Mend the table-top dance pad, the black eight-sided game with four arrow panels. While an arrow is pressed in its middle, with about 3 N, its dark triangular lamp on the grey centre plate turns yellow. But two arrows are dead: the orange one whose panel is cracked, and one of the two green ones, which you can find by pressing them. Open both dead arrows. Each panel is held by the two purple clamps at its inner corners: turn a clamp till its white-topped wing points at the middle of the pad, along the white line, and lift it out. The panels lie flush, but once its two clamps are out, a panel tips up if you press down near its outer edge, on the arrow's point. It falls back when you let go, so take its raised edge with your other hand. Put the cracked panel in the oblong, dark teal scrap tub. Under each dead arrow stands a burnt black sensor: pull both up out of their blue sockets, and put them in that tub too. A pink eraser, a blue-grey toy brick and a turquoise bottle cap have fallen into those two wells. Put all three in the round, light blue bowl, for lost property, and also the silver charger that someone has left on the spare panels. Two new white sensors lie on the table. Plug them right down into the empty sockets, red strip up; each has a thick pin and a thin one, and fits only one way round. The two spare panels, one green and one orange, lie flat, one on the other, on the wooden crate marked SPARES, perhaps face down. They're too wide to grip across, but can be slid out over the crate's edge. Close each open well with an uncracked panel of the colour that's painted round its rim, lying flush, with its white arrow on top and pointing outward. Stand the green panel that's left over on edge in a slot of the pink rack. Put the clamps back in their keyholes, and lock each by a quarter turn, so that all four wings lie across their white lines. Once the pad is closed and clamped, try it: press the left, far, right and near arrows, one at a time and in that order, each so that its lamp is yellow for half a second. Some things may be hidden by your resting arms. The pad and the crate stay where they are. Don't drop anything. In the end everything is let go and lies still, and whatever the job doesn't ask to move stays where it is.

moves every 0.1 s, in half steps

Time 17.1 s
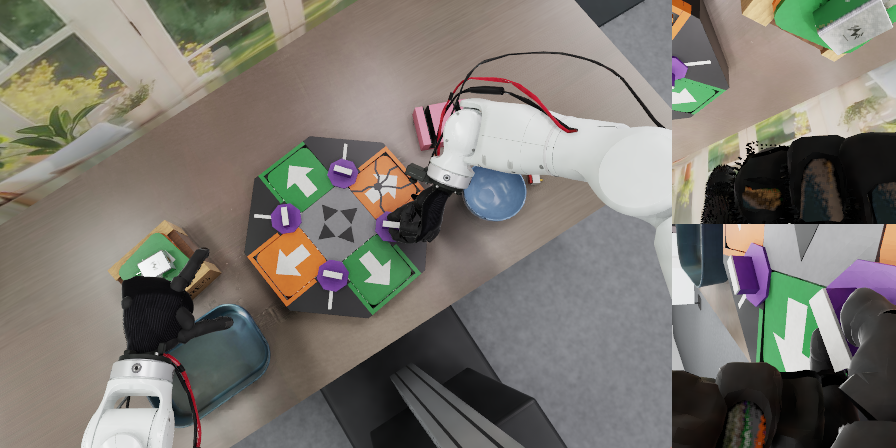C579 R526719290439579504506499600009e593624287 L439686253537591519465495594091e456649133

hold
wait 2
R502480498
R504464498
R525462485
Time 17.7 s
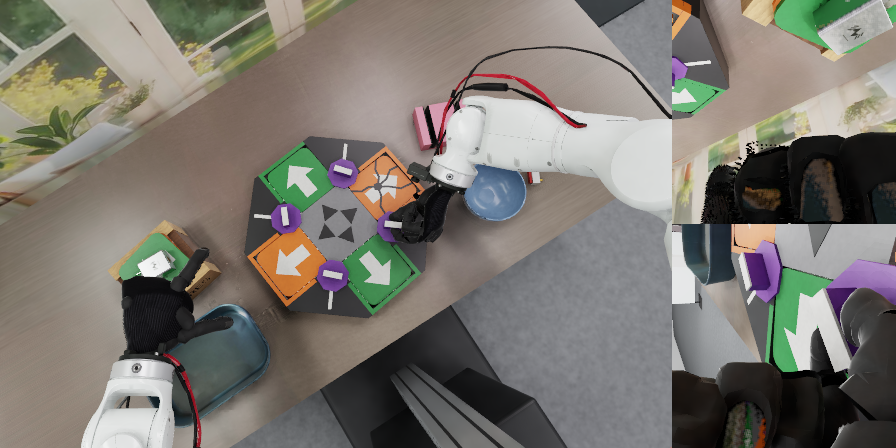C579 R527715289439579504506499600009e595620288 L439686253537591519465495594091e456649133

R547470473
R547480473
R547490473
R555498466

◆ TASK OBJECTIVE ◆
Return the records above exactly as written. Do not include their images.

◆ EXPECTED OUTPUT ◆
Mend the table-top dance pad, the black eight-sided game with four arrow panels. While an arrow is pressed in its middle, with about 3 N, its dark triangular lamp on the grey centre plate turns yellow. But two arrows are dead: the orange one whose panel is cracked, and one of the two green ones, which you can find by pressing them. Open both dead arrows. Each panel is held by the two purple clamps at its inner corners: turn a clamp till its white-topped wing points at the middle of the pad, along the white line, and lift it out. The panels lie flush, but once its two clamps are out, a panel tips up if you press down near its outer edge, on the arrow's point. It falls back when you let go, so take its raised edge with your other hand. Put the cracked panel in the oblong, dark teal scrap tub. Under each dead arrow stands a burnt black sensor: pull both up out of their blue sockets, and put them in that tub too. A pink eraser, a blue-grey toy brick and a turquoise bottle cap have fallen into those two wells. Put all three in the round, light blue bowl, for lost property, and also the silver charger that someone has left on the spare panels. Two new white sensors lie on the table. Plug them right down into the empty sockets, red strip up; each has a thick pin and a thin one, and fits only one way round. The two spare panels, one green and one orange, lie flat, one on the other, on the wooden crate marked SPARES, perhaps face down. They're too wide to grip across, but can be slid out over the crate's edge. Close each open well with an uncracked panel of the colour that's painted round its rim, lying flush, with its white arrow on top and pointing outward. Stand the green panel that's left over on edge in a slot of the pink rack. Put the clamps back in their keyholes, and lock each by a quarter turn, so that all four wings lie across their white lines. Once the pad is closed and clamped, try it: press the left, far, right and near arrows, one at a time and in that order, each so that its lamp is yellow for half a second. Some things may be hidden by your resting arms. The pad and the crate stay where they are. Don't drop anything. In the end everything is let go and lies still, and whatever the job doesn't ask to move stays where it is.

moves every 0.1 s, in half steps

Time 17.1 s
C579 R526719290439579504506499600009e593624287 L439686253537591519465495594091e456649133

hold
wait 2
R502480498
R504464498
R525462485
Time 17.7 s
C579 R527715289439579504506499600009e595620288 L439686253537591519465495594091e456649133

R547470473
R547480473
R547490473
R555498466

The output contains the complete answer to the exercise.